Functions made this way can be indexed with [ to get a new function containing only a subset of the steps.

Lambda expressions

The new version makes it clearer that each step is really just a single-statement body of a unary function. What if we need a little more than one command to make a satisfactory “step” in a chain? Before, one might either define a function outside the chain, or even anonymously inside the chain, enclosing the entire definition in parentheses.

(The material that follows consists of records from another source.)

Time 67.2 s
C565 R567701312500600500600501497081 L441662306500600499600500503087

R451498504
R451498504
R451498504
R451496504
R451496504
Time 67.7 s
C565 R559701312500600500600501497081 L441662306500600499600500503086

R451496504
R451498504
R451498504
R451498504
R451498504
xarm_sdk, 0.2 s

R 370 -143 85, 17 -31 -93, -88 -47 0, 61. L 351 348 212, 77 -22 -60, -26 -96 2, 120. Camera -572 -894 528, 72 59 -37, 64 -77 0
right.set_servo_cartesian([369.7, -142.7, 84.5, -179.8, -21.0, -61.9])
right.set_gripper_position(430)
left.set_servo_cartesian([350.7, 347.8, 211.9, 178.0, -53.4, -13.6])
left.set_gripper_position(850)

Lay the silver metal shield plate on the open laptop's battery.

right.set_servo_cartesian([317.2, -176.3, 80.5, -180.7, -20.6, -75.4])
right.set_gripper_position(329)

Now extending that one command is like extending a standard one-command function: enclose whatever you’d like in braces, and that’s it:

value %>%
  foo %>% {
    x <- bar(.)
    y <- baz(.)
    x * y
  } %>%
  and_whatever

As usual, the name of the argument to that unary function is ..

Nested function calls

In this release the dot (.) will work also in nested function calls on the right-hand side, e.g.:

1:5 %>% 
  paste(letters[.])
#> [1] "1 a" "2 b" "3 c" "4 d" "5 e"

When you use . inside a function call, it’s used in addition to, not instead of, . at the top-level. For example, the previous command is equivalent to:

1:5 %>% 
  paste(., letters[.])
#> [1] "1 a" "2 b" "3 c" "4 d" "5 e"

If you don’t want this behaviour, wrap the function call in {:

1:5 %>% {
  paste(letters[.])
}
#> [1] "a" "b" "c" "d" "e"

A few of %>%’s friends

We also introduce a few operators. These are supplementary operators that just make some situations more comfortable.
The tee operator, %T>%, enables temporary branching in a pipeline to apply a few side-effect commands to the current value, like plotting or logging, and is inspired by the Unix tee command. The only difference to %>% is that %T>% returns the left-hand side rather than the result of applying the right-hand side:

value %>%
  transform %T>%
  plot %>%
  transform(even_more)

This is a shortcut for:

value %>%
  transform %>%
  { plot(.); . } %>%
  transform(even_more)

because plot() doesn’t normally return anything that can be piped along!
The exposition operator, %$%, is a wrapper around with(),
which makes it easy to refer to the variables inside a data frame:

mtcars %$%
  plot(mpg, wt)

Finally, we also have %<>%, the compound assignment pipe operator. This must be the first operator in the chain, and it will assign the result of the pipeline to the left-hand side name or expression. It’s purpose is to shorten expressions like this:

data$some_variable <-
  data$some_variable %>%
  transform

and turn them into something like this:

data$some_variable %<>%
  transform

Even a small example like x %<>% sort has its appeal!
In summary there is a few new things to get to know; but magrittr is like it always was. Just a little coolr!